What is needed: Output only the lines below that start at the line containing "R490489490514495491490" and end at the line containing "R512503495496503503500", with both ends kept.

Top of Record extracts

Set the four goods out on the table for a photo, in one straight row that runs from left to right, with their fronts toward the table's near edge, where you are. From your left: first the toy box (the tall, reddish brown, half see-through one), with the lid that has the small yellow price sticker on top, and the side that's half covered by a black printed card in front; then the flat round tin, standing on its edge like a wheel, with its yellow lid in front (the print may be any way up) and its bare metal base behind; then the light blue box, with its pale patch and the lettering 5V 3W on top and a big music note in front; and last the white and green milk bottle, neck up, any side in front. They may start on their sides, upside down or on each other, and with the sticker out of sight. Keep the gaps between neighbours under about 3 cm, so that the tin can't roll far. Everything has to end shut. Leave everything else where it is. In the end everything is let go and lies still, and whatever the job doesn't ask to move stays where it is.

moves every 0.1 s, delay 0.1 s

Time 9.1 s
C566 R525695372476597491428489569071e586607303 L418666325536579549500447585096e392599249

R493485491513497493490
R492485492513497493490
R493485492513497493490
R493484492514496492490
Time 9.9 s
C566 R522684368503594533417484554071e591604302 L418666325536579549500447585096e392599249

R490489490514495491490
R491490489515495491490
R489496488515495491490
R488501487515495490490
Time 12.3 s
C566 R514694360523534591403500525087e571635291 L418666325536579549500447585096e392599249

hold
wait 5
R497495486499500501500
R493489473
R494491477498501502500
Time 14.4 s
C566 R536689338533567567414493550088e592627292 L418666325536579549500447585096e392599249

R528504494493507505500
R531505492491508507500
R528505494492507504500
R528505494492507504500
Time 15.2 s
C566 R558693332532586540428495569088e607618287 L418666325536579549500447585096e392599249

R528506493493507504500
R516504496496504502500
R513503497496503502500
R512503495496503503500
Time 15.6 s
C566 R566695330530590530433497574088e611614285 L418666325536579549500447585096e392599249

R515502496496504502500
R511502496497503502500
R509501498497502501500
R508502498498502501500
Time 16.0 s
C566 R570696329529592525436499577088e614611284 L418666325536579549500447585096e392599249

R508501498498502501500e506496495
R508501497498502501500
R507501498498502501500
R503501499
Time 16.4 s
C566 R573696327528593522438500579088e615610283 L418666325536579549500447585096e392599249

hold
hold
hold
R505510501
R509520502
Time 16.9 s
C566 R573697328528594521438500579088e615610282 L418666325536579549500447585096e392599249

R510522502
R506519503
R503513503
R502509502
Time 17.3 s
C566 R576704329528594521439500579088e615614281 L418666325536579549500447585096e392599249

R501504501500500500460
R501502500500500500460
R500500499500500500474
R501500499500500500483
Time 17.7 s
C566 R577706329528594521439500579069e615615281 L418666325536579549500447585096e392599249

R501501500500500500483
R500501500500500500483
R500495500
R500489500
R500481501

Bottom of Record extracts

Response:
R490489490514495491490
R491490489515495491490
R489496488515495491490
R488501487515495490490
Time 12.3 s
C566 R514694360523534591403500525087e571635291 L418666325536579549500447585096e392599249

hold
wait 5
R497495486499500501500
R493489473
R494491477498501502500
Time 14.4 s
C566 R536689338533567567414493550088e592627292 L418666325536579549500447585096e392599249

R528504494493507505500
R531505492491508507500
R528505494492507504500
R528505494492507504500
Time 15.2 s
C566 R558693332532586540428495569088e607618287 L418666325536579549500447585096e392599249

R528506493493507504500
R516504496496504502500
R513503497496503502500
R512503495496503503500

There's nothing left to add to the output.